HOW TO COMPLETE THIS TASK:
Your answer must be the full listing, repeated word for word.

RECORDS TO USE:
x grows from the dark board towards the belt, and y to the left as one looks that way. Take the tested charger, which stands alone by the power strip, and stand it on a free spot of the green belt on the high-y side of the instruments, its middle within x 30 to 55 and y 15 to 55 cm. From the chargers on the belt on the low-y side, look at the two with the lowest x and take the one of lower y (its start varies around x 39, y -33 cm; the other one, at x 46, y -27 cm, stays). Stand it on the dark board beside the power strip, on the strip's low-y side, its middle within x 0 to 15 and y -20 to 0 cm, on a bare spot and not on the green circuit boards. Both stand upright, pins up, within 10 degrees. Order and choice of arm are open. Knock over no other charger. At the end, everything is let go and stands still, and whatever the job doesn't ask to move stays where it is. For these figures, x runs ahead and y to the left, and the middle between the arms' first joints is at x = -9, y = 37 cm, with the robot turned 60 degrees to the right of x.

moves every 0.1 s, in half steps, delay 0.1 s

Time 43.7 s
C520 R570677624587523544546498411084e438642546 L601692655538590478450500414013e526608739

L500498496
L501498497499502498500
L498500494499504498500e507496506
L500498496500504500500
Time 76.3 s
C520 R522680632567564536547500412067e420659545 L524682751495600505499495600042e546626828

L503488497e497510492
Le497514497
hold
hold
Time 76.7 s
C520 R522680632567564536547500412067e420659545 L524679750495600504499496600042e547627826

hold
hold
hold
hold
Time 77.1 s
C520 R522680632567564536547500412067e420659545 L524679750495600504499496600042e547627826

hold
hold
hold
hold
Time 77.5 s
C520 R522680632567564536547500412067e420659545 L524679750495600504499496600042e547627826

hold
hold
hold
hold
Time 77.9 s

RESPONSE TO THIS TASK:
x grows from the dark board towards the belt, and y to the left as one looks that way. Take the tested charger, which stands alone by the power strip, and stand it on a free spot of the green belt on the high-y side of the instruments, its middle within x 30 to 55 and y 15 to 55 cm. From the chargers on the belt on the low-y side, look at the two with the lowest x and take the one of lower y (its start varies around x 39, y -33 cm; the other one, at x 46, y -27 cm, stays). Stand it on the dark board beside the power strip, on the strip's low-y side, its middle within x 0 to 15 and y -20 to 0 cm, on a bare spot and not on the green circuit boards. Both stand upright, pins up, within 10 degrees. Order and choice of arm are open. Knock over no other charger. At the end, everything is let go and stands still, and whatever the job doesn't ask to move stays where it is. For these figures, x runs ahead and y to the left, and the middle between the arms' first joints is at x = -9, y = 37 cm, with the robot turned 60 degrees to the right of x.

moves every 0.1 s, in half steps, delay 0.1 s

Time 43.7 s
C520 R570677624587523544546498411084e438642546 L601692655538590478450500414013e526608739

L500498496
L501498497499502498500
L498500494499504498500e507496506
L500498496500504500500
Time 76.3 s
C520 R522680632567564536547500412067e420659545 L524682751495600505499495600042e546626828

L503488497e497510492
Le497514497
hold
hold
Time 76.7 s
C520 R522680632567564536547500412067e420659545 L524679750495600504499496600042e547627826

hold
hold
hold
hold
Time 77.1 s
C520 R522680632567564536547500412067e420659545 L524679750495600504499496600042e547627826

hold
hold
hold
hold
Time 77.5 s
C520 R522680632567564536547500412067e420659545 L524679750495600504499496600042e547627826

hold
hold
hold
hold
Time 77.9 s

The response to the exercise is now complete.